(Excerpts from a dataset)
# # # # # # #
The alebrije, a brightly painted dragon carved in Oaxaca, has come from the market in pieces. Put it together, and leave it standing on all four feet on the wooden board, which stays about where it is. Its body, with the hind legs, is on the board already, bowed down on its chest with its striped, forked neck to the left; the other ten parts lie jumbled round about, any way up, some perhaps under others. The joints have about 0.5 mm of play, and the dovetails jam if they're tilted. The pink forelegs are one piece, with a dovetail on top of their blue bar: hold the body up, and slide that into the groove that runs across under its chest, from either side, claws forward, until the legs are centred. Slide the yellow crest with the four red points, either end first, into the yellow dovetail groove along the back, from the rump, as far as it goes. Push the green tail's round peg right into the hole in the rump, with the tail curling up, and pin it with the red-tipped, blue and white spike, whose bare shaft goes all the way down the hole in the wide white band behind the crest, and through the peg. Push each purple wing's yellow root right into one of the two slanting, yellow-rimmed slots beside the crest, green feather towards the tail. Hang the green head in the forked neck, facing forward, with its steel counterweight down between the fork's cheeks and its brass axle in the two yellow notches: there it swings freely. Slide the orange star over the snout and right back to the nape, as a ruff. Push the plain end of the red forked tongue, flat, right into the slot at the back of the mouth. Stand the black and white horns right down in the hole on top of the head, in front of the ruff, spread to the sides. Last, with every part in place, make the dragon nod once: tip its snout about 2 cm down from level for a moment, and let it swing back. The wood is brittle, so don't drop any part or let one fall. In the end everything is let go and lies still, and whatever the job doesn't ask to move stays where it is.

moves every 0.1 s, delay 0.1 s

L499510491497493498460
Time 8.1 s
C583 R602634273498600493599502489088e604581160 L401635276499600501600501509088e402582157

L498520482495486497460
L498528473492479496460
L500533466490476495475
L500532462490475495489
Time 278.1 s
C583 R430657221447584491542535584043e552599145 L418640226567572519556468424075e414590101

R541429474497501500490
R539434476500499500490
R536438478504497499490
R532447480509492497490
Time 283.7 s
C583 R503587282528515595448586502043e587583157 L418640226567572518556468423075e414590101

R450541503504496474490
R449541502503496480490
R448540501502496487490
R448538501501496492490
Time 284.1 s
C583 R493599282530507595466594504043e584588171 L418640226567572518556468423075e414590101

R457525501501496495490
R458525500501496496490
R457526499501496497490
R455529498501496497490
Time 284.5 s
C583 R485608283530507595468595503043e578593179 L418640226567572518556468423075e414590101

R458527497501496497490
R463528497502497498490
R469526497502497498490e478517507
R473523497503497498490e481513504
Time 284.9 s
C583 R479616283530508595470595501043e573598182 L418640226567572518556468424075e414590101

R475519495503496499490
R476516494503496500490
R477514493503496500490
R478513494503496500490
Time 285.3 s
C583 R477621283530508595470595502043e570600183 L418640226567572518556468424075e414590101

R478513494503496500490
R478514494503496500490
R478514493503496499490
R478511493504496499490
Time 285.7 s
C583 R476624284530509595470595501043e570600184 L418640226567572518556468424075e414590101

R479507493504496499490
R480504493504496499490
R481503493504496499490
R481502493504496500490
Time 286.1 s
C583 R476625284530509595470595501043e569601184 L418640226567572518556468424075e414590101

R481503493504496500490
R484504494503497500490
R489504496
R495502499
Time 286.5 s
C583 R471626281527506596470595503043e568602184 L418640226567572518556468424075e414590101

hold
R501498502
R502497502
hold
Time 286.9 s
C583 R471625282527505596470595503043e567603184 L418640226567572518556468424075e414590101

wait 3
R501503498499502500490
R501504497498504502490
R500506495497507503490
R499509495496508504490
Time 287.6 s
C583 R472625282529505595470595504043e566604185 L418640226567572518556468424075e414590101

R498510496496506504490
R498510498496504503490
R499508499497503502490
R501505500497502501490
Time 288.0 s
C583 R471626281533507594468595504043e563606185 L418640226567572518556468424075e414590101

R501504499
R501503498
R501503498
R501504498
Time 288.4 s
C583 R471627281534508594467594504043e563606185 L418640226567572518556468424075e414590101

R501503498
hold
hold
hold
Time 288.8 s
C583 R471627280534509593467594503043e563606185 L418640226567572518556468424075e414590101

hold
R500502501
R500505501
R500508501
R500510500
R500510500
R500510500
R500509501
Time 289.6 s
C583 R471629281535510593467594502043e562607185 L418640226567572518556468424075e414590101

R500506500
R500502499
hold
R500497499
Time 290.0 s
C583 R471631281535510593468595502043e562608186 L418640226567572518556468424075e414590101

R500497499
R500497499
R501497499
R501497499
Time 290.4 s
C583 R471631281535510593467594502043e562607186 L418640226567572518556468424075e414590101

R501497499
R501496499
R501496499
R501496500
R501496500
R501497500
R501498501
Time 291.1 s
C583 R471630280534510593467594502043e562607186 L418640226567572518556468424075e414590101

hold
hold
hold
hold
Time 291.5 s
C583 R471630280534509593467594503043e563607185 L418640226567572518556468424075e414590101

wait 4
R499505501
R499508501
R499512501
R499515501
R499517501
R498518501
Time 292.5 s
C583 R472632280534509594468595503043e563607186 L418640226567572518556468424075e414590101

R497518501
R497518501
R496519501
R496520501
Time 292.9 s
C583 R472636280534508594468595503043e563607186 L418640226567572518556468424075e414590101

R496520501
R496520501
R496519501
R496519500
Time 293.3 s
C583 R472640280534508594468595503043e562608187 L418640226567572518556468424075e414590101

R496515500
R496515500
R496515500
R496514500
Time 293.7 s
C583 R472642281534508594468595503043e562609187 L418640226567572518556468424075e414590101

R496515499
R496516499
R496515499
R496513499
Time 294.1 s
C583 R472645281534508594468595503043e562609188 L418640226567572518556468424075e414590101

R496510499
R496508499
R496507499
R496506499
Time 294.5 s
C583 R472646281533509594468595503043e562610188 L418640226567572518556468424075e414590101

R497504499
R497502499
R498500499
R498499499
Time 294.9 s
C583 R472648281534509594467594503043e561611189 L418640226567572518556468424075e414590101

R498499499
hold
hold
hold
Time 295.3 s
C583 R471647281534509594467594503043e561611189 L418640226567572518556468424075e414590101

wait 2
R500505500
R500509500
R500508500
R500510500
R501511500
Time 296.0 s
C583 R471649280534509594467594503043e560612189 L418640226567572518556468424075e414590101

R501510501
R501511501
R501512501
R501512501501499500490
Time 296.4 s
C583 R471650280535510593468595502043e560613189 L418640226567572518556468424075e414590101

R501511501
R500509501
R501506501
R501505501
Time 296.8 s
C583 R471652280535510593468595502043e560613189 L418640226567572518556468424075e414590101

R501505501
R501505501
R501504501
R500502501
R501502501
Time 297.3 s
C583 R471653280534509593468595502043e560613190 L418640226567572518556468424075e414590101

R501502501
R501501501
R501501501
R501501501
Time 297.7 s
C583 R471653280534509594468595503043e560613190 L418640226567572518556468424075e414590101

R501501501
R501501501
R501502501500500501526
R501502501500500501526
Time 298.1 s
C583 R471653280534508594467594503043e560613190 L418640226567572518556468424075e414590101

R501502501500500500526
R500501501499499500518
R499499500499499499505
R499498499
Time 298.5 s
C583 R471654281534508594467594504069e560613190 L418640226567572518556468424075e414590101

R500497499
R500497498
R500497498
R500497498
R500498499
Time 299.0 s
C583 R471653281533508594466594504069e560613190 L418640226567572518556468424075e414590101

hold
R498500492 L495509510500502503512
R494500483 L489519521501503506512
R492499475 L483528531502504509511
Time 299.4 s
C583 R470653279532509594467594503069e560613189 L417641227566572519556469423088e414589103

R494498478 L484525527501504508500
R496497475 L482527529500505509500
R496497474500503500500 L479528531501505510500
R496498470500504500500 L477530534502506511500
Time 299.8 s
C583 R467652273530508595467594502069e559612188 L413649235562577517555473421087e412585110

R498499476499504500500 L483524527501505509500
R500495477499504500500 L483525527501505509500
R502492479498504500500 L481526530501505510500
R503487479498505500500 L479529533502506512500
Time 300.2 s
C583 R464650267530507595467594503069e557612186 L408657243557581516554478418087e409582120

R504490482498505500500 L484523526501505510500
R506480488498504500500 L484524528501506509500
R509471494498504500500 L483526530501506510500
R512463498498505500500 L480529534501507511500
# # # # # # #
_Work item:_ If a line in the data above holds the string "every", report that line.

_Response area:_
The alebrije, a brightly painted dragon carved in Oaxaca, has come from the market in pieces. Put it together, and leave it standing on all four feet on the wooden board, which stays about where it is. Its body, with the hind legs, is on the board already, bowed down on its chest with its striped, forked neck to the left; the other ten parts lie jumbled round about, any way up, some perhaps under others. The joints have about 0.5 mm of play, and the dovetails jam if they're tilted. The pink forelegs are one piece, with a dovetail on top of their blue bar: hold the body up, and slide that into the groove that runs across under its chest, from either side, claws forward, until the legs are centred. Slide the yellow crest with the four red points, either end first, into the yellow dovetail groove along the back, from the rump, as far as it goes. Push the green tail's round peg right into the hole in the rump, with the tail curling up, and pin it with the red-tipped, blue and white spike, whose bare shaft goes all the way down the hole in the wide white band behind the crest, and through the peg. Push each purple wing's yellow root right into one of the two slanting, yellow-rimmed slots beside the crest, green feather towards the tail. Hang the green head in the forked neck, facing forward, with its steel counterweight down between the fork's cheeks and its brass axle in the two yellow notches: there it swings freely. Slide the orange star over the snout and right back to the nape, as a ruff. Push the plain end of the red forked tongue, flat, right into the slot at the back of the mouth. Stand the black and white horns right down in the hole on top of the head, in front of the ruff, spread to the sides. Last, with every part in place, make the dragon nod once: tip its snout about 2 cm down from level for a moment, and let it swing back. The wood is brittle, so don't drop any part or let one fall. In the end everything is let go and lies still, and whatever the job doesn't ask to move stays where it is.
moves every 0.1 s, delay 0.1 s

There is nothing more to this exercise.